Lace-making also put Burano in direct touch with the rich and powerful who commissioned and purchased the lace, but the workers received a minimal share of the wealth generated, as they were paid a pittance and only received that once they reached eighteen years of age. Exploitation and harsh discipline dominate the memories of women who worked for the school before it closed in the 1970s, and they were the reason why women left the school once attitudes changed in the wider society, leading to its demise. The same memories made women unenthusiastic about the reopening of a Lace School partly as a tourist attraction in the 1980s, with most active lace-makers preferring to work independently and sell lace informally, or in their words to be "free" to work, voicing the same bid for self-determination and autonomy found among men.

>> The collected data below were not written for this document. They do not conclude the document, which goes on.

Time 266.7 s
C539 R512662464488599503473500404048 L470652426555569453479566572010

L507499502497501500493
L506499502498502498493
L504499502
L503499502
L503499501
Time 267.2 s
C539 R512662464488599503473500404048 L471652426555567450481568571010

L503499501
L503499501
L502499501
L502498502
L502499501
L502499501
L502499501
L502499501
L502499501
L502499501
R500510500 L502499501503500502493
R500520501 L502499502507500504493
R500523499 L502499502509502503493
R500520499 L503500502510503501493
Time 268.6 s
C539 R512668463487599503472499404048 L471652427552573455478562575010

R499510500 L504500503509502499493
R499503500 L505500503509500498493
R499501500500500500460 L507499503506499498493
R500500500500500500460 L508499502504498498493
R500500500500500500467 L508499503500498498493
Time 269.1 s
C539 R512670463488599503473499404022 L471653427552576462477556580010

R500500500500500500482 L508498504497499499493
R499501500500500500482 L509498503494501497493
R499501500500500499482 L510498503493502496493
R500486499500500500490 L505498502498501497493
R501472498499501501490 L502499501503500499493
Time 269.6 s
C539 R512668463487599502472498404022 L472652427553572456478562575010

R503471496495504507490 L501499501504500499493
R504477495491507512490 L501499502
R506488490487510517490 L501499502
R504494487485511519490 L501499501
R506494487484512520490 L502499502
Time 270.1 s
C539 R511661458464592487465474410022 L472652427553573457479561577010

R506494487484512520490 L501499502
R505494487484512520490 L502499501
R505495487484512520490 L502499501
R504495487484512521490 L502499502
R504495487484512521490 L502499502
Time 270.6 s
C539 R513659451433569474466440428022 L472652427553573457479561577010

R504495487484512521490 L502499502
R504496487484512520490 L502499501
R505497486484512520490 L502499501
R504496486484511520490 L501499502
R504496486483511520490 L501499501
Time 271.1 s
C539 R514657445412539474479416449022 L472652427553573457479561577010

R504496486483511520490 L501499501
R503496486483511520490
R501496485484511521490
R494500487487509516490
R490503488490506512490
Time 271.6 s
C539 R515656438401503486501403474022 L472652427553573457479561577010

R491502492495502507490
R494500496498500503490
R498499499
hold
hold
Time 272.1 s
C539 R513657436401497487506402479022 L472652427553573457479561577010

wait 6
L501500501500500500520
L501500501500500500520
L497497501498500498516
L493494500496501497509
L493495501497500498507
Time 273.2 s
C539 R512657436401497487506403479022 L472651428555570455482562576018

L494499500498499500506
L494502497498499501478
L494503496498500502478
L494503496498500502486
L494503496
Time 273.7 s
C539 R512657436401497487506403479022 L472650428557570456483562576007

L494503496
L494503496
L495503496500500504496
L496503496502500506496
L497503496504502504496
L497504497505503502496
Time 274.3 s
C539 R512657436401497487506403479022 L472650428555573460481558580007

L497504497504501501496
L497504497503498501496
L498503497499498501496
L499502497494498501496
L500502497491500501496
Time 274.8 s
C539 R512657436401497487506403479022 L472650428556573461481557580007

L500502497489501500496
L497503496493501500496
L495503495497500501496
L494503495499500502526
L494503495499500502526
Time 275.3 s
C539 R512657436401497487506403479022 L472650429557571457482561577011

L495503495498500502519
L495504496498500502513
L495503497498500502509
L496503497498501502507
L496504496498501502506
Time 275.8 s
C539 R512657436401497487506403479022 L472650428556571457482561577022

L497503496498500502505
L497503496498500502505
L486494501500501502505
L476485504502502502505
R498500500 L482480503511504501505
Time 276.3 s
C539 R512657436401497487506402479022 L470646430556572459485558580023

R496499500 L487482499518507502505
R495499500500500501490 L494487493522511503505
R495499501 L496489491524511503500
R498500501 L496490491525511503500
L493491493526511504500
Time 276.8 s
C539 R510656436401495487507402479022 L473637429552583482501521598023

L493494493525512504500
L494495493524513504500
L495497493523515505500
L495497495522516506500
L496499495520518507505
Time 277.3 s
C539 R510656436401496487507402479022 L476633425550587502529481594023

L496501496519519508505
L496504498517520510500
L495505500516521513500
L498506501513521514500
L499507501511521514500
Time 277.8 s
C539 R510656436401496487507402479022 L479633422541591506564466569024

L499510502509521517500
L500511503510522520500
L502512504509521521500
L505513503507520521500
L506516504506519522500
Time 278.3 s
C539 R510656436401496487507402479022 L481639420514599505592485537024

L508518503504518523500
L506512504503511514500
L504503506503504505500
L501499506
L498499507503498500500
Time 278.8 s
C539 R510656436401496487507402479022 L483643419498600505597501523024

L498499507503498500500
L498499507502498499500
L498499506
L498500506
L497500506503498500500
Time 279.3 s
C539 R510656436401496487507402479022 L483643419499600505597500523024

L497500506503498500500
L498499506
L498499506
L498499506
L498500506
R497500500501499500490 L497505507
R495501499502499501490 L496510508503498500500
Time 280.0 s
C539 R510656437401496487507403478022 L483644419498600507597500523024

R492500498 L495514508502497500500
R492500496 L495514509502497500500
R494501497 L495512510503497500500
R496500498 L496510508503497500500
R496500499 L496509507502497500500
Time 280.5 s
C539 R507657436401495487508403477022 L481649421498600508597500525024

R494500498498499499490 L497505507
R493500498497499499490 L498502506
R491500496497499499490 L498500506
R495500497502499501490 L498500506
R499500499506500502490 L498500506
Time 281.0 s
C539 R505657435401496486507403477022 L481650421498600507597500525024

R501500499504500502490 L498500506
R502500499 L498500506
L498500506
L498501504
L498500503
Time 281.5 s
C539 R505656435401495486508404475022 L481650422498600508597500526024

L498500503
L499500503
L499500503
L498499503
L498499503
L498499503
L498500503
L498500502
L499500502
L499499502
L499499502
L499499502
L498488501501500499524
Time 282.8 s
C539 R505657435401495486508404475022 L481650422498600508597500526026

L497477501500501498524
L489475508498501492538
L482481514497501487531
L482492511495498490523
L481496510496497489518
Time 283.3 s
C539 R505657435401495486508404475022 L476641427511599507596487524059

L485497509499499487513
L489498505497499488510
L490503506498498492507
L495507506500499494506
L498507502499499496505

The themes of freedom and autonomy are also shown to be central for the community as a whole in the chapter devoted to Burano's interaction with municipal authorities in the 1980s. This chapter examines debates about environmental degradation and health provision on the island. In relation to the former, Sciama shows that islanders claim superior understanding and knowledge of the lagoon's environment against the ignorance of public policy-makers. In practice, however, they tend to demand immediate solutions to problems that threaten their livelihood and well-being, such as lagoon water pollution and flooding, dismissing longer-term, more environmentally sound solutions. This suggests that the notion of environmental degradation is appropriated by islanders to express a more general grievance, the perceived neglect of local interests by the center. Buranelli's emphatic defense of local interests against public authorities echoes autonomistic and regionalist ideas that took hold in the Veneto and Northern Italy in the 1980s, but Sciama attributes islanders' strong sense of independence to the local past as a marginal and excluded community. This relative lack of comparative scope is at once the main strength and the principal weakness of this account.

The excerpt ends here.